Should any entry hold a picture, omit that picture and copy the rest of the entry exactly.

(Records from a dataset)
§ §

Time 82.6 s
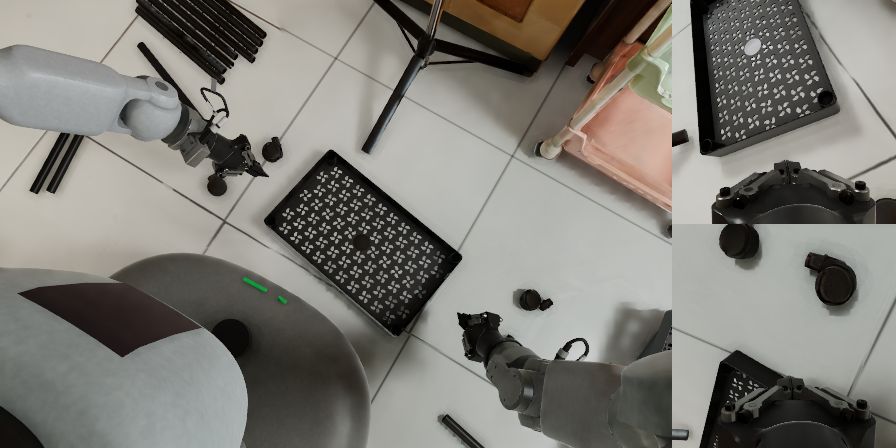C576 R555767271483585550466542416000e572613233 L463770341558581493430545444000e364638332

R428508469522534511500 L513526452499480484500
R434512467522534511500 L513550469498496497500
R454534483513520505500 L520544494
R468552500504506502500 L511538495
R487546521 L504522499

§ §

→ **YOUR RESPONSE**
Time 82.6 s
C576 R555767271483585550466542416000e572613233 L463770341558581493430545444000e364638332

R428508469522534511500 L513526452499480484500
R434512467522534511500 L513550469498496497500
R454534483513520505500 L520544494
R468552500504506502500 L511538495
R487546521 L504522499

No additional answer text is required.